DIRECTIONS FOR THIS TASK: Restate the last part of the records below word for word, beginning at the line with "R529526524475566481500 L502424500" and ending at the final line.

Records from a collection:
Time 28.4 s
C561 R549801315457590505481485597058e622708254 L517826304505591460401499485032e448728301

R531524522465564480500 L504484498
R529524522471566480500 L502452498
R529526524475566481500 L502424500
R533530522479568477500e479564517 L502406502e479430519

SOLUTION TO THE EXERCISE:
R529526524475566481500 L502424500
R533530522479568477500e479564517 L502406502e479430519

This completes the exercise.